Ophelia n’est pour l’instant qu’au stade de “dépression tropicale” selon Youabd. Elle évoluera vendredi en cyclone de catégorie une, et pourra même revenir à son état de dépression sans s'intensifier. La tempête a en effet peu de chances de survivre puisqu’elle passe par l’Atlantique nord dont la température ne dépasse pas les 26 degrés, température minimale pour l’intensification d’un cyclone.

“Pour qu’un ouragan puisse naître, il faut d’abord qu’il y ait une baisse de pression", explique Mohammed-Saïd Karrouk, professeur de climatologie à l'université Hassan II de Casablanca. "La température de l’eau de la mer doit être élevée pour activer cette dépression et la transformer en tempête".

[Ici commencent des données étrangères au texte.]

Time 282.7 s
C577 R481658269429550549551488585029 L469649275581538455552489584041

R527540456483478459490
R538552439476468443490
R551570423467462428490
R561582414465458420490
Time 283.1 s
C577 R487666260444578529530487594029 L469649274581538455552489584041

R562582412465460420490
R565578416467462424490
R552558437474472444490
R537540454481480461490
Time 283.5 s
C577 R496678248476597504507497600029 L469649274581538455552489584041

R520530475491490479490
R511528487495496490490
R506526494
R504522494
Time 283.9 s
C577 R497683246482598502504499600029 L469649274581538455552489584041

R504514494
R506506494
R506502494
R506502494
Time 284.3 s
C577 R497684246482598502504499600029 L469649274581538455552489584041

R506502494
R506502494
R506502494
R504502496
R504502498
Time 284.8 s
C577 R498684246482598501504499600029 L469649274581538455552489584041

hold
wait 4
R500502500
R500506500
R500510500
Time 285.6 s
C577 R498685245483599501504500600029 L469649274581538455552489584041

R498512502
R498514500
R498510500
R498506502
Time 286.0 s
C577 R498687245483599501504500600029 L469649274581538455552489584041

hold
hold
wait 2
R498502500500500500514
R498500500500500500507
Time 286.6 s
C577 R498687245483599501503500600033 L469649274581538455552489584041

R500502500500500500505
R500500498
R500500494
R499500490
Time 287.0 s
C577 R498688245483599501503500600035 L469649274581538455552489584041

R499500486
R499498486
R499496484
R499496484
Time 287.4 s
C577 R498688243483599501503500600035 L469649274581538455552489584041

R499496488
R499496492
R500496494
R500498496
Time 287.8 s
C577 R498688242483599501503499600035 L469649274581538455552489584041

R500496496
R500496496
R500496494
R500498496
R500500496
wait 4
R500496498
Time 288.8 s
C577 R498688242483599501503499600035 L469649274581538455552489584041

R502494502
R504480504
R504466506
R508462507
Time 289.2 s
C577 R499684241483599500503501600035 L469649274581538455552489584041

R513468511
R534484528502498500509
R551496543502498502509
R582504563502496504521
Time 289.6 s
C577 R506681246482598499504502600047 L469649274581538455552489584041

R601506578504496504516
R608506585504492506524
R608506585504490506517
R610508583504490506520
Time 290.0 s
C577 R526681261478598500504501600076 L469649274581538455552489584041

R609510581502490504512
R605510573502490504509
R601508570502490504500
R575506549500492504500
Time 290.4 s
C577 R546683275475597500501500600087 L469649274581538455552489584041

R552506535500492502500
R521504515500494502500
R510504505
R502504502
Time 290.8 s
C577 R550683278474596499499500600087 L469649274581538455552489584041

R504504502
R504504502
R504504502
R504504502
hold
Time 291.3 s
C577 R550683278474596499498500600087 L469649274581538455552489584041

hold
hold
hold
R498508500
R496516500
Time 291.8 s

Des conditions qui ne s’appliquent pas au Maroc, qui n’a encore jamais été touché par une tempête tropicale ou extra-tropicale, selon Karrouk. “La température de l’eau au large du pays ne permet pas ce type de développement mais aussi l’orientation des flux et courants aériens, qui se déplacent et ondulent vers le nord-est, ce qui protège le Maroc”.

Si le royaume reste à l’abri des cyclones, leurs effets peuvent cependant manifester des perturbations météorologiques dans plusieurs villes du pays comme des averses et des vents pouvant atteindre jusqu'à 100 kilomètres à l'heure.

Ce n’est pas la première fois qu’une tempête atteint l’espace marocain, comme a tenu à le rappeler l’expert en climatologie. La tempête Nadine qui avait éclaté au sud de l’Espagne en 2012, et la tempête Alex née en janvier 2016 dans des eaux à 20 degrés, s’étaient toutes les deux formées en Atlantique.

Aujourd’hui, avec le réchauffement climatique, les cyclones prennent plus de force et sont plus fréquents qu’auparavant. “Au niveau planétaire, nous avons atteint une phase qui nous met devant une nouvelle situation énergétique thermique et nous vivons donc dans un nouveau climat", explique Karrouk qui rappelle que l’année 2017 a connu le plus grand nombre de tempêtes et d’ouragans formés depuis 2005.